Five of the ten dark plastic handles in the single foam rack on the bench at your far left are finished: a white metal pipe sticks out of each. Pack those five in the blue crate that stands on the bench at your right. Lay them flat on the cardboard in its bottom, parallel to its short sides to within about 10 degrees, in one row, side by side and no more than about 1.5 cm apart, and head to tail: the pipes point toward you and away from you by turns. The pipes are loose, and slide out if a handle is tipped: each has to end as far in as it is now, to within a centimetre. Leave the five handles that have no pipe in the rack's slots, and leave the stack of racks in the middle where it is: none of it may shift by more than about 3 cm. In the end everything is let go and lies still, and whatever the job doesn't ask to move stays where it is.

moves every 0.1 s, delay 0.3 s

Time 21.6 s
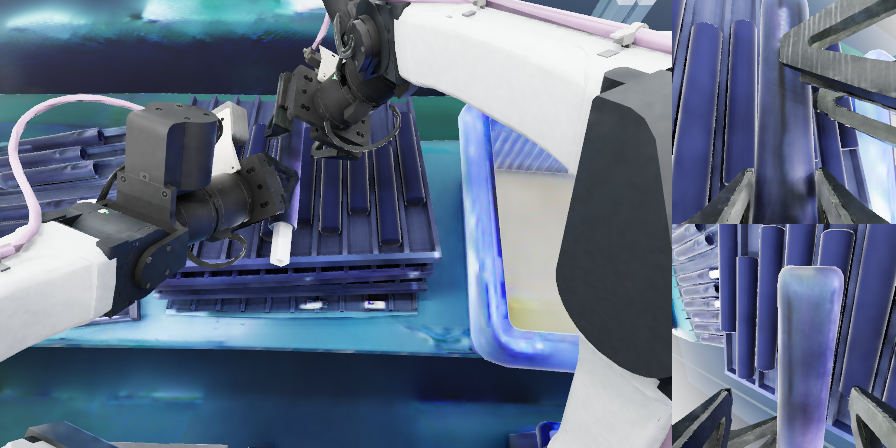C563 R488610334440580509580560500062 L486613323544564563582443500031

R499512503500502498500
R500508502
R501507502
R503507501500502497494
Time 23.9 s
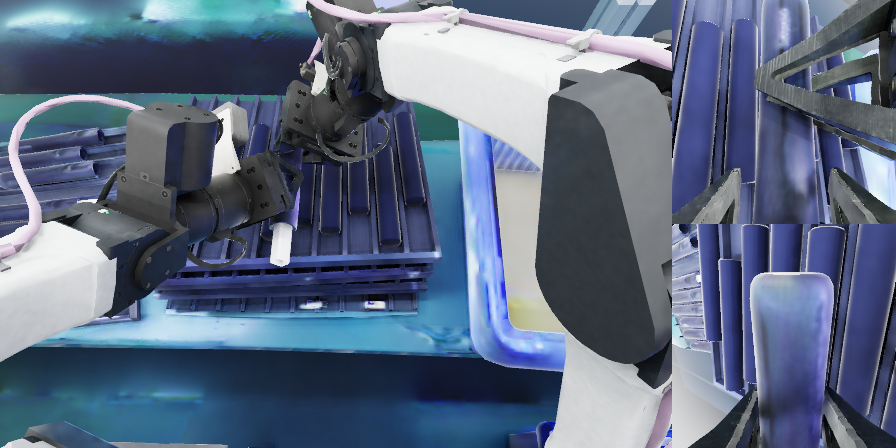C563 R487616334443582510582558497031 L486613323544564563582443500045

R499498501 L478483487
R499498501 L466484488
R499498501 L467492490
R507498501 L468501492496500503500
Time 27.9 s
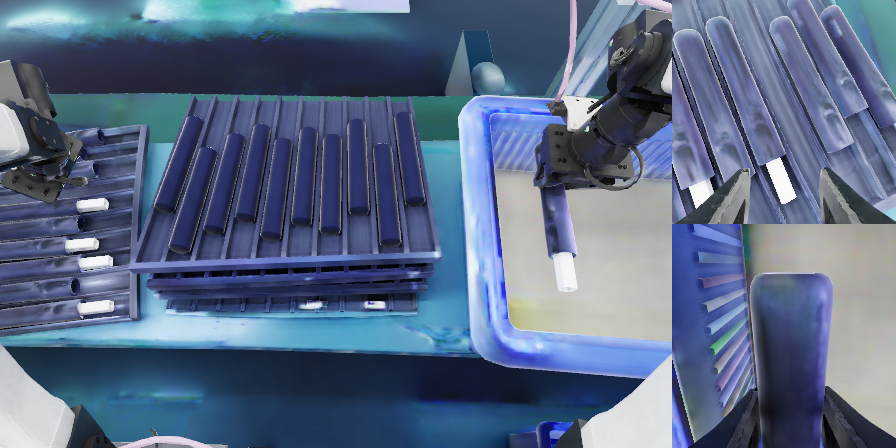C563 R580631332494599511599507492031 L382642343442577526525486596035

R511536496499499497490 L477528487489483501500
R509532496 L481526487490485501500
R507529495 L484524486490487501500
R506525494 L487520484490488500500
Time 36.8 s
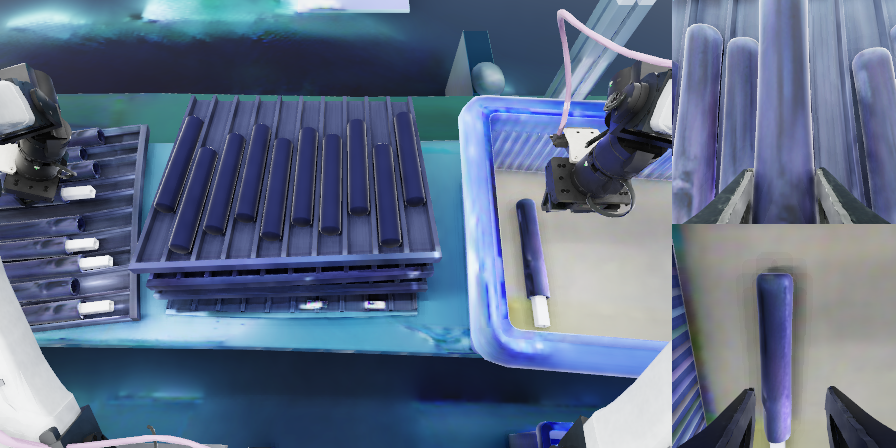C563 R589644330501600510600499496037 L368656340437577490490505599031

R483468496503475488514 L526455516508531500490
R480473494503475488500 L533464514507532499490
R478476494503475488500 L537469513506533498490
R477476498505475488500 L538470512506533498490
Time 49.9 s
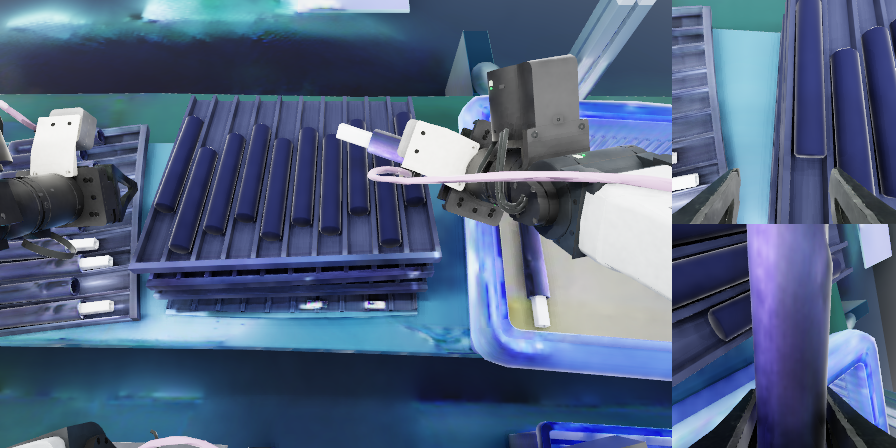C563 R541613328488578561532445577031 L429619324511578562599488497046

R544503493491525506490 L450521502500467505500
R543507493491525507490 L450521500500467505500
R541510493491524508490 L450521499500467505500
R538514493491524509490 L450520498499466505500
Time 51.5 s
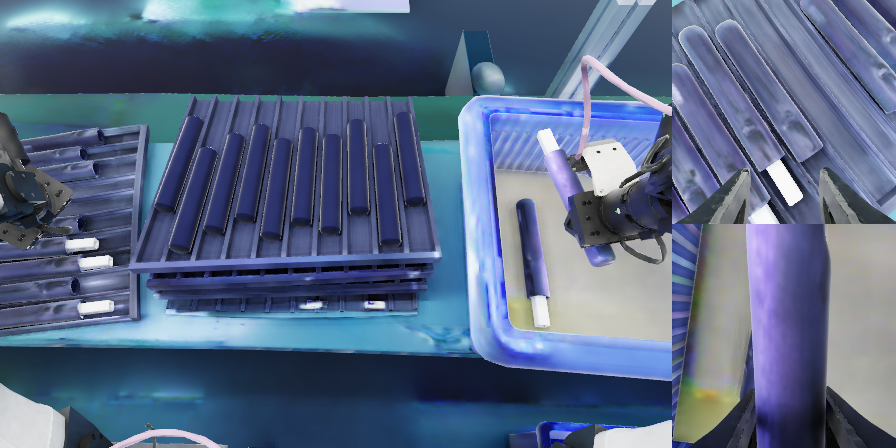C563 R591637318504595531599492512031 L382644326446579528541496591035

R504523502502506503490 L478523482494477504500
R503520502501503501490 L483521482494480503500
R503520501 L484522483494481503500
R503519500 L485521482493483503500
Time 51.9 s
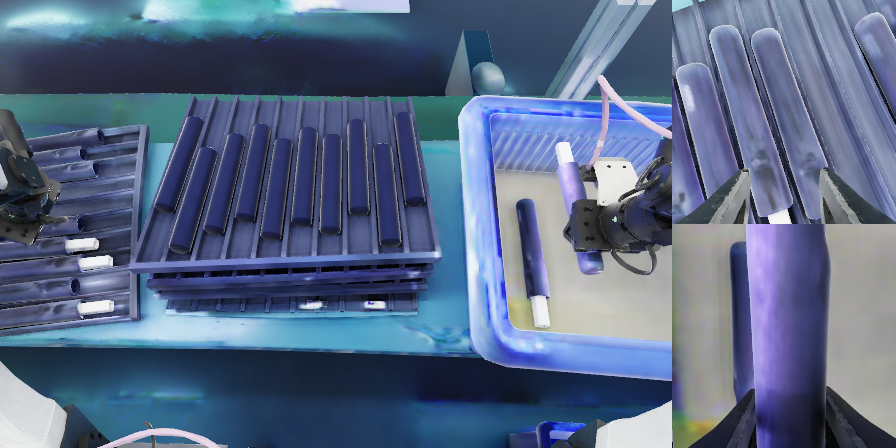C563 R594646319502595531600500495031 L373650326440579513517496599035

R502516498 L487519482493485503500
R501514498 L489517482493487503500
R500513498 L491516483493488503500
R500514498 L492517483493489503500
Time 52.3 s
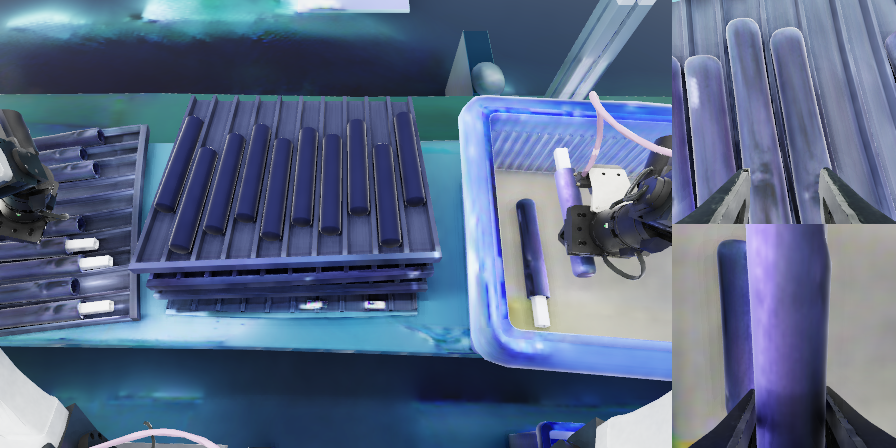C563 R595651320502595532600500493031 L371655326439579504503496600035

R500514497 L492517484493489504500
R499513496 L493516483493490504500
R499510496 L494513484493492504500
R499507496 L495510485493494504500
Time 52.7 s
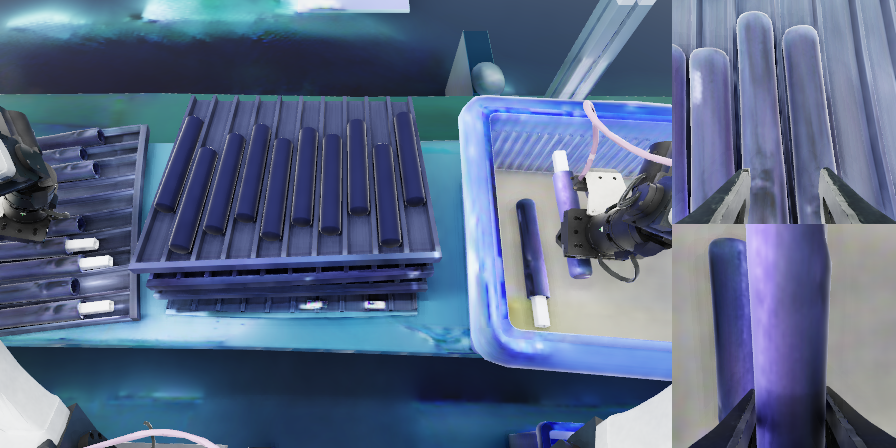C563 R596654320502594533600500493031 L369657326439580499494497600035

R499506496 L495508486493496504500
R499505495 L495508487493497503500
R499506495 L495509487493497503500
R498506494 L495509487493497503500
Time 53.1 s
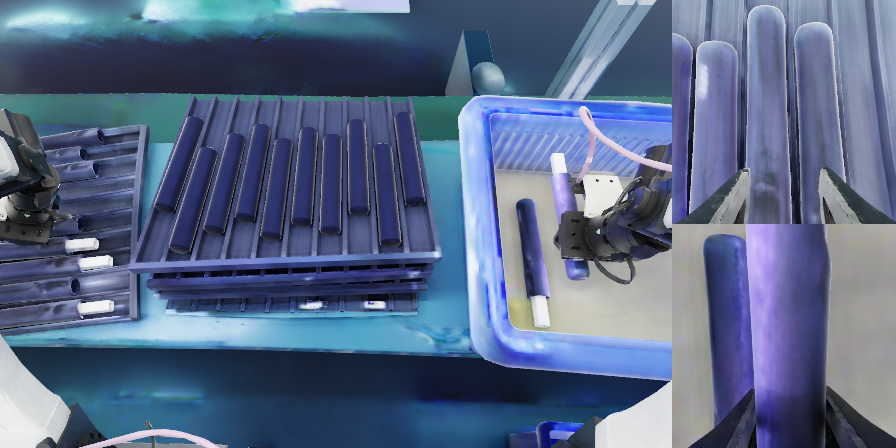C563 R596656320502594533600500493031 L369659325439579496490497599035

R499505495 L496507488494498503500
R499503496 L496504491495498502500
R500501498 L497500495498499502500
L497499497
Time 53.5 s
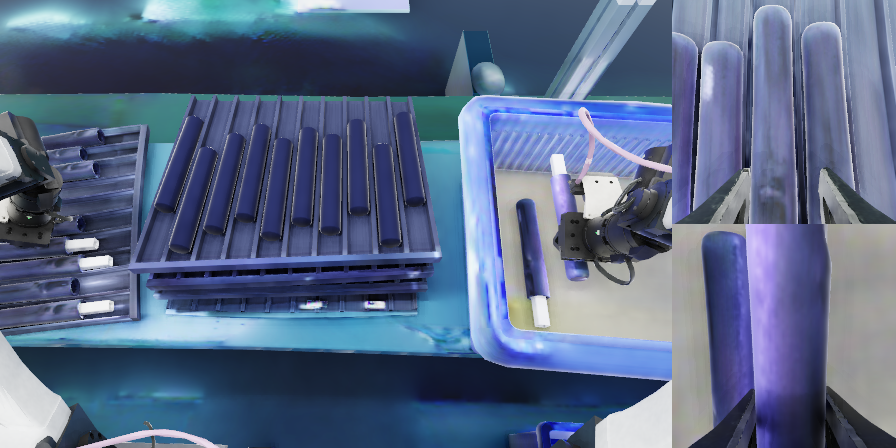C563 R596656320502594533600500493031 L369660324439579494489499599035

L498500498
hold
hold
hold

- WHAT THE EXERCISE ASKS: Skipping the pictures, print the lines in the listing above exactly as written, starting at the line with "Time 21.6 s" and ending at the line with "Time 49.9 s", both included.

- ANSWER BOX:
Time 21.6 s
C563 R488610334440580509580560500062 L486613323544564563582443500031

R499512503500502498500
R500508502
R501507502
R503507501500502497494
Time 23.9 s
C563 R487616334443582510582558497031 L486613323544564563582443500045

R499498501 L478483487
R499498501 L466484488
R499498501 L467492490
R507498501 L468501492496500503500
Time 27.9 s
C563 R580631332494599511599507492031 L382642343442577526525486596035

R511536496499499497490 L477528487489483501500
R509532496 L481526487490485501500
R507529495 L484524486490487501500
R506525494 L487520484490488500500
Time 36.8 s
C563 R589644330501600510600499496037 L368656340437577490490505599031

R483468496503475488514 L526455516508531500490
R480473494503475488500 L533464514507532499490
R478476494503475488500 L537469513506533498490
R477476498505475488500 L538470512506533498490
Time 49.9 s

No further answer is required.